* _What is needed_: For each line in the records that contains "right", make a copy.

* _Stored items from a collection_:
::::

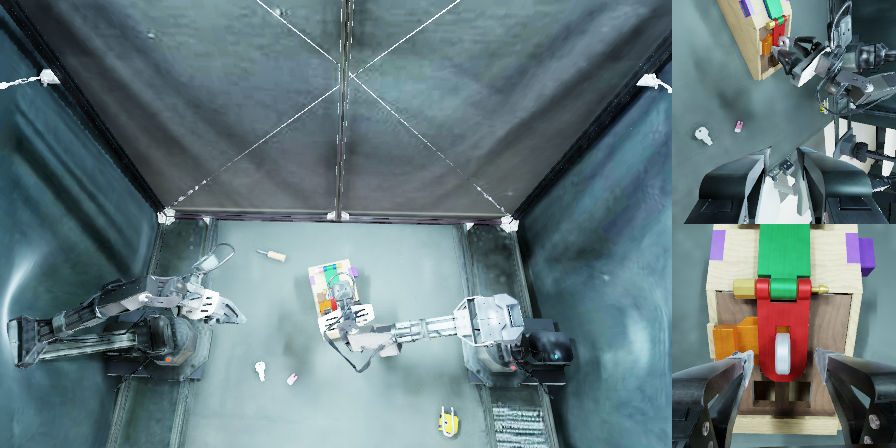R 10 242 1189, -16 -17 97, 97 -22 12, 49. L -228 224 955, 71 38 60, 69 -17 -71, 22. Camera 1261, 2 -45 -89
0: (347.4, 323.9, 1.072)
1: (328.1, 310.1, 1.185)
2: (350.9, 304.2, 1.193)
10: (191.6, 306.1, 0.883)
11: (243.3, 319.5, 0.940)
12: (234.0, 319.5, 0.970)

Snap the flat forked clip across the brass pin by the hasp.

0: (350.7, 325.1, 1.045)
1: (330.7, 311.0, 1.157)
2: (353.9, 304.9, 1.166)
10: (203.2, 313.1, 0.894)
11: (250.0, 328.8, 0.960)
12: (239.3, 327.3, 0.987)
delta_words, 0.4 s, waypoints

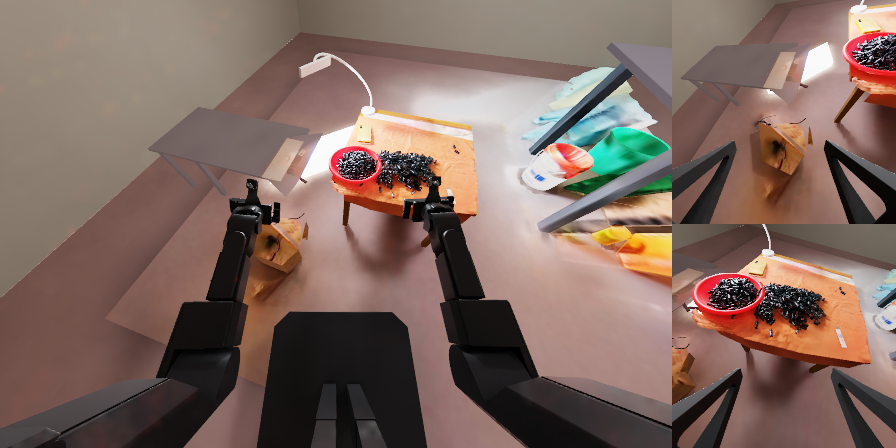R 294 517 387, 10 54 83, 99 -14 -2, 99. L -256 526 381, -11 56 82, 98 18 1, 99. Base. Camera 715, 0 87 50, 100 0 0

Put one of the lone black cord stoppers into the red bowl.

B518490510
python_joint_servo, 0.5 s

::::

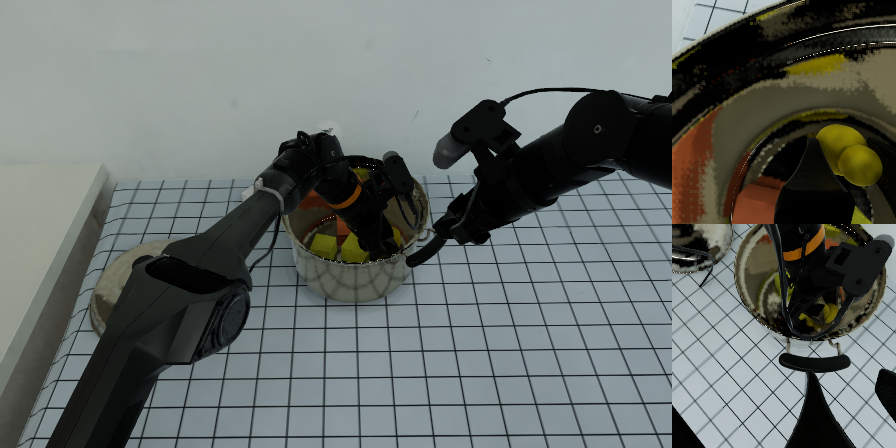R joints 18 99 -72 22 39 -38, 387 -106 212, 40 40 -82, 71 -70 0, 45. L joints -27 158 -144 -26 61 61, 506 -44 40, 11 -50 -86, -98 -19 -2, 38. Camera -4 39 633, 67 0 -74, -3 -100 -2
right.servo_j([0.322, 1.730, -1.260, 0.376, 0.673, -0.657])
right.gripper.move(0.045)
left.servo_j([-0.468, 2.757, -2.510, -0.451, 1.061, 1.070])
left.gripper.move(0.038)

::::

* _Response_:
right.servo_j([0.322, 1.730, -1.260, 0.376, 0.673, -0.657])
right.gripper.move(0.045)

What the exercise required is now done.